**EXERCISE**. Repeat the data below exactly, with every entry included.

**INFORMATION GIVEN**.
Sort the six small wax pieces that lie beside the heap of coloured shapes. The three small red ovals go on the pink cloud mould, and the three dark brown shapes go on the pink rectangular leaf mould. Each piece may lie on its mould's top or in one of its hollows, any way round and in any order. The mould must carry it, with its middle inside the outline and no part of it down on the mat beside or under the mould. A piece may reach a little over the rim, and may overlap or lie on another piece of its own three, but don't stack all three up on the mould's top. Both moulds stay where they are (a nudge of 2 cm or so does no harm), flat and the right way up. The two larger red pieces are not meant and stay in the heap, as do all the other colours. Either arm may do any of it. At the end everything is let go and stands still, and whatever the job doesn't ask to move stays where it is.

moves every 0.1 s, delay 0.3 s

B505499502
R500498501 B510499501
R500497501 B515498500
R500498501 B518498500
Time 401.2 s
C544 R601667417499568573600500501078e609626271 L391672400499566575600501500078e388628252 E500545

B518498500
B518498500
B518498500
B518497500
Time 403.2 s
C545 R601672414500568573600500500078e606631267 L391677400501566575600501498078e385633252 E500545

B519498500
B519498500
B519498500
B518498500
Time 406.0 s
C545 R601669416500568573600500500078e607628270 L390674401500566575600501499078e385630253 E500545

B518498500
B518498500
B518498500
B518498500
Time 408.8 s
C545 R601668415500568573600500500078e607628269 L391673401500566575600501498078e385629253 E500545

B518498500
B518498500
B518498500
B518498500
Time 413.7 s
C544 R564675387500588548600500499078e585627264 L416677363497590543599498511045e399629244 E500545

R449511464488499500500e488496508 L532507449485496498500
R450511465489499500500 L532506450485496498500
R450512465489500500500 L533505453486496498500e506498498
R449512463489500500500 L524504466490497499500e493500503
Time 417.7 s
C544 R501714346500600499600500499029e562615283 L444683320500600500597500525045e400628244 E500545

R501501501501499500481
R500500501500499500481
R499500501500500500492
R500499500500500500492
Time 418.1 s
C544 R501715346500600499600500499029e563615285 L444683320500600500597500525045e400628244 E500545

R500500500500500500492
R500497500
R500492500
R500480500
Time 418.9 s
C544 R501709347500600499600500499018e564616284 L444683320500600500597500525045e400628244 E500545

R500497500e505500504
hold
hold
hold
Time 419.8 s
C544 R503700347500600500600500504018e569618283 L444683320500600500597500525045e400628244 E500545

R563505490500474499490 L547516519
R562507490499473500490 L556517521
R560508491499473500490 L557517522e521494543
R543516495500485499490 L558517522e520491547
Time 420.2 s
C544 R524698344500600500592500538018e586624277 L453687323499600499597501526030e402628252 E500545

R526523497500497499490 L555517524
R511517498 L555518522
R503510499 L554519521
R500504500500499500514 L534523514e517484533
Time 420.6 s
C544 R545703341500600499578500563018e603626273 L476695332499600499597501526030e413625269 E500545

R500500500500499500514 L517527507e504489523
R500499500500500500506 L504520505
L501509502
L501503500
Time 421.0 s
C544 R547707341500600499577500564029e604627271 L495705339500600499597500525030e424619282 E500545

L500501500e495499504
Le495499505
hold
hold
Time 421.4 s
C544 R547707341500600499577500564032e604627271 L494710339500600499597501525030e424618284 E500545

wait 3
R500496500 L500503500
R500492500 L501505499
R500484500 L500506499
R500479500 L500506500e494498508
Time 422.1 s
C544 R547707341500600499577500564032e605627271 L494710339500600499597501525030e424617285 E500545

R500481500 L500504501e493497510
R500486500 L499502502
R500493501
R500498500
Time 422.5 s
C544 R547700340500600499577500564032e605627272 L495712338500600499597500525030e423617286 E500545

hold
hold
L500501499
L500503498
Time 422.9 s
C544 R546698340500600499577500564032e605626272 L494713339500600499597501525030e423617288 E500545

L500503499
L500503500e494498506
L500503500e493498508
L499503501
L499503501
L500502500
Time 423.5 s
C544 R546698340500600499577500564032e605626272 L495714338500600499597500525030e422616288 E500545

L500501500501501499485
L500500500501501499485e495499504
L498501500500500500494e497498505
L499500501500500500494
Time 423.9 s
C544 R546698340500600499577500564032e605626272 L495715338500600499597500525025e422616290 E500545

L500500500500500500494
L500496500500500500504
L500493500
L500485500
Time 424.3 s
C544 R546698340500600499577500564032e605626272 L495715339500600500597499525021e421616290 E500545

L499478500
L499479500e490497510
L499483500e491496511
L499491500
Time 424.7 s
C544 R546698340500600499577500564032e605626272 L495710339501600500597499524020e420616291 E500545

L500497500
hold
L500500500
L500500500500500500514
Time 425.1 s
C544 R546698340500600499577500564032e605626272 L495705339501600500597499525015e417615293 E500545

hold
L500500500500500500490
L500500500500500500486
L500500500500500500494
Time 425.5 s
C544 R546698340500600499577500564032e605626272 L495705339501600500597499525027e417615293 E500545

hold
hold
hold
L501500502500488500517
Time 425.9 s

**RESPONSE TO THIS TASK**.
Sort the six small wax pieces that lie beside the heap of coloured shapes. The three small red ovals go on the pink cloud mould, and the three dark brown shapes go on the pink rectangular leaf mould. Each piece may lie on its mould's top or in one of its hollows, any way round and in any order. The mould must carry it, with its middle inside the outline and no part of it down on the mat beside or under the mould. A piece may reach a little over the rim, and may overlap or lie on another piece of its own three, but don't stack all three up on the mould's top. Both moulds stay where they are (a nudge of 2 cm or so does no harm), flat and the right way up. The two larger red pieces are not meant and stay in the heap, as do all the other colours. Either arm may do any of it. At the end everything is let go and stands still, and whatever the job doesn't ask to move stays where it is.

moves every 0.1 s, delay 0.3 s

B505499502
R500498501 B510499501
R500497501 B515498500
R500498501 B518498500
Time 401.2 s
C544 R601667417499568573600500501078e609626271 L391672400499566575600501500078e388628252 E500545

B518498500
B518498500
B518498500
B518497500
Time 403.2 s
C545 R601672414500568573600500500078e606631267 L391677400501566575600501498078e385633252 E500545

B519498500
B519498500
B519498500
B518498500
Time 406.0 s
C545 R601669416500568573600500500078e607628270 L390674401500566575600501499078e385630253 E500545

B518498500
B518498500
B518498500
B518498500
Time 408.8 s
C545 R601668415500568573600500500078e607628269 L391673401500566575600501498078e385629253 E500545

B518498500
B518498500
B518498500
B518498500
Time 413.7 s
C544 R564675387500588548600500499078e585627264 L416677363497590543599498511045e399629244 E500545

R449511464488499500500e488496508 L532507449485496498500
R450511465489499500500 L532506450485496498500
R450512465489500500500 L533505453486496498500e506498498
R449512463489500500500 L524504466490497499500e493500503
Time 417.7 s
C544 R501714346500600499600500499029e562615283 L444683320500600500597500525045e400628244 E500545

R501501501501499500481
R500500501500499500481
R499500501500500500492
R500499500500500500492
Time 418.1 s
C544 R501715346500600499600500499029e563615285 L444683320500600500597500525045e400628244 E500545

R500500500500500500492
R500497500
R500492500
R500480500
Time 418.9 s
C544 R501709347500600499600500499018e564616284 L444683320500600500597500525045e400628244 E500545

R500497500e505500504
hold
hold
hold
Time 419.8 s
C544 R503700347500600500600500504018e569618283 L444683320500600500597500525045e400628244 E500545

R563505490500474499490 L547516519
R562507490499473500490 L556517521
R560508491499473500490 L557517522e521494543
R543516495500485499490 L558517522e520491547
Time 420.2 s
C544 R524698344500600500592500538018e586624277 L453687323499600499597501526030e402628252 E500545

R526523497500497499490 L555517524
R511517498 L555518522
R503510499 L554519521
R500504500500499500514 L534523514e517484533
Time 420.6 s
C544 R545703341500600499578500563018e603626273 L476695332499600499597501526030e413625269 E500545

R500500500500499500514 L517527507e504489523
R500499500500500500506 L504520505
L501509502
L501503500
Time 421.0 s
C544 R547707341500600499577500564029e604627271 L495705339500600499597500525030e424619282 E500545

L500501500e495499504
Le495499505
hold
hold
Time 421.4 s
C544 R547707341500600499577500564032e604627271 L494710339500600499597501525030e424618284 E500545

wait 3
R500496500 L500503500
R500492500 L501505499
R500484500 L500506499
R500479500 L500506500e494498508
Time 422.1 s
C544 R547707341500600499577500564032e605627271 L494710339500600499597501525030e424617285 E500545

R500481500 L500504501e493497510
R500486500 L499502502
R500493501
R500498500
Time 422.5 s
C544 R547700340500600499577500564032e605627272 L495712338500600499597500525030e423617286 E500545

hold
hold
L500501499
L500503498
Time 422.9 s
C544 R546698340500600499577500564032e605626272 L494713339500600499597501525030e423617288 E500545

L500503499
L500503500e494498506
L500503500e493498508
L499503501
L499503501
L500502500
Time 423.5 s
C544 R546698340500600499577500564032e605626272 L495714338500600499597500525030e422616288 E500545

L500501500501501499485
L500500500501501499485e495499504
L498501500500500500494e497498505
L499500501500500500494
Time 423.9 s
C544 R546698340500600499577500564032e605626272 L495715338500600499597500525025e422616290 E500545

L500500500500500500494
L500496500500500500504
L500493500
L500485500
Time 424.3 s
C544 R546698340500600499577500564032e605626272 L495715339500600500597499525021e421616290 E500545

L499478500
L499479500e490497510
L499483500e491496511
L499491500
Time 424.7 s
C544 R546698340500600499577500564032e605626272 L495710339501600500597499524020e420616291 E500545

L500497500
hold
L500500500
L500500500500500500514
Time 425.1 s
C544 R546698340500600499577500564032e605626272 L495705339501600500597499525015e417615293 E500545

hold
L500500500500500500490
L500500500500500500486
L500500500500500500494
Time 425.5 s
C544 R546698340500600499577500564032e605626272 L495705339501600500597499525027e417615293 E500545

hold
hold
hold
L501500502500488500517
Time 425.9 s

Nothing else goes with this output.